PRELATURA

DE JULI

¿Por qué temes? Ante la amenaza, ponernos en los brazos de María

Mauricio López Oropeza, Secretario Ejecutivo de la Red Eclesial Panamazónica y asiduo colaborador de Vatican News nos acerca a la crisis sanitaria que vivimos y nos invita a transformar los temores en una actitud de confianza para escuchar la voz de Dios que nos habla como individuos y como sociedades.

 

Mauricio López Oropeza

Recuerdo cuando era muy pequeño cómo mi madre y mi abuela me llevaban a la Iglesia con gran ilusión; querían que se fuera sembrando poco a poco en mi corazón, a pesar de mi limitado entendimiento, la certeza de la presencia de un Dios Padre y Madre todo amoroso que acompañaba cada paso en mi vida, y que estaría conmigo en todo momento si le abría mi corazón.
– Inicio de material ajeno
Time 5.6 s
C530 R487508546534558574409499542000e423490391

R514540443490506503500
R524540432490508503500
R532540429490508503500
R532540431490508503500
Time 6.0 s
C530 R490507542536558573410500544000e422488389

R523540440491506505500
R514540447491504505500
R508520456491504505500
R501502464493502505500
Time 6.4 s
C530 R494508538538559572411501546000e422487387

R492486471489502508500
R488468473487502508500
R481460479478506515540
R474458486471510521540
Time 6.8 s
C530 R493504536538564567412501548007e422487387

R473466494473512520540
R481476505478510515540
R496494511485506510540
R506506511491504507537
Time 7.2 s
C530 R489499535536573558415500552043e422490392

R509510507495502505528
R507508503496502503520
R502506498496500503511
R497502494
También recuerdo que, en los momentos más dolorosos, aquellos que por la inmadurez no se logran comprender o interpretar más allá de los sentimientos de quebranto, me invitaban a poner mis miedos y dolores más indecibles e insoportables en las amorosas e infalibles manos de María, nuestra madre.
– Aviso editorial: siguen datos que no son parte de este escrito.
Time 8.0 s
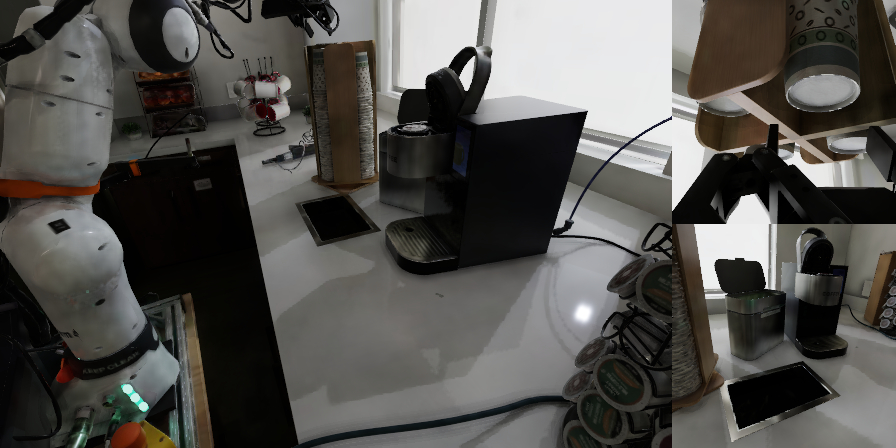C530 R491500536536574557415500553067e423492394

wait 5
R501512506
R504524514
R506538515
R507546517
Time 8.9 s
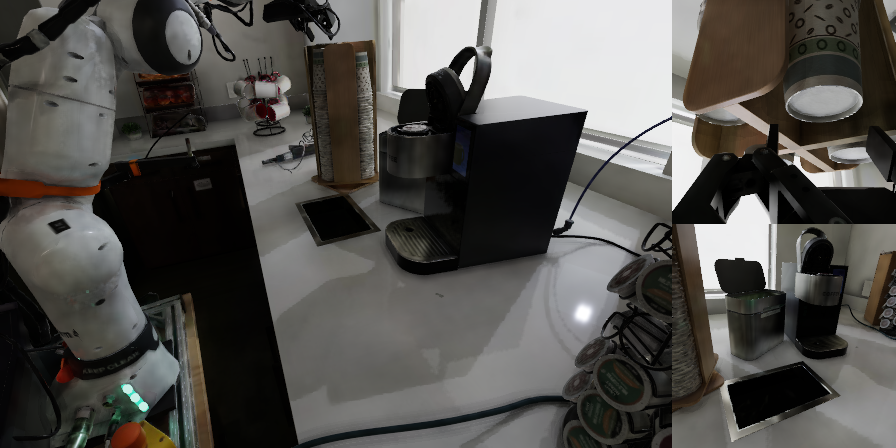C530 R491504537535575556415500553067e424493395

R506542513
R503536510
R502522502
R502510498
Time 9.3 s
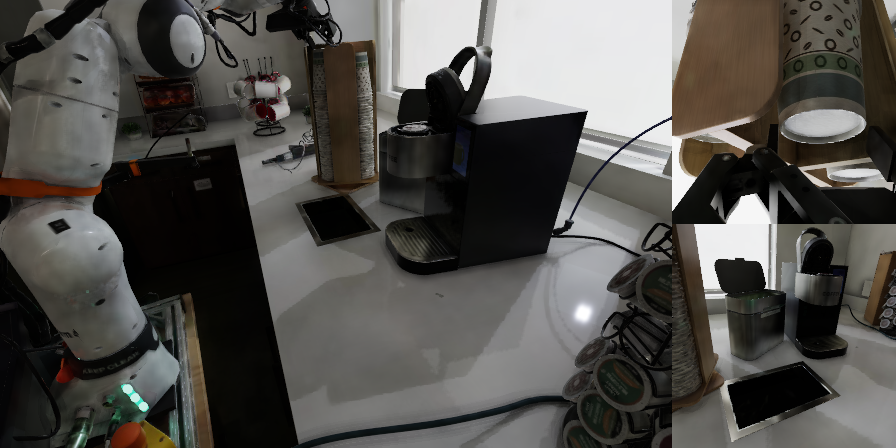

De cierta forma lo que experimentaba era que por más difícil que fueran las circunstancias, y por más abrumador que fuera el temor que me sacudía por dentro, siempre habría una presencia cuya mano me sostendría, me ofrecería la tan necesaria caricia sanadora en medio del dolor más intenso, y, más que resolver la situación como por arte de magia, sería una presencia que me aseguraría el poder salir adelante si ponía fe, confianza y compromiso concreto. Fui aprendiendo, al modo de la espiritualidad de los Ejercicios de San Ignacio, a pedir a María que me ponga junto a su hijo, como camino para descubrir al Padre.

En mi trabajo eclesial de 20 años en muy distintos entornos, he visto con mis propios ojos, y sobre todo he experimentado en el corazón al caminar con otros y otras, la fuerza transformadora de la fe. Una fe que, a pesar de las más terribles o complejas situaciones, puede producir cambios inauditos para mayor sentido de vida y plenitud, incluso donde nadie más puede ver posibilidad alguna. Pero, la más fuerte constante en esas conversiones rotundas que he podido presenciar como gracia, ha sido la mediación de María como madre de entrañas amorosas, que ayuda y hace posible superar los miedos más in-habilitantes, para que las personas encuentren dentro de sí las fuerzas necesarias para enfrentar las situaciones, asumir su verdad sea cual sea ella, y caminar y actuar en busca de un futuro distinto.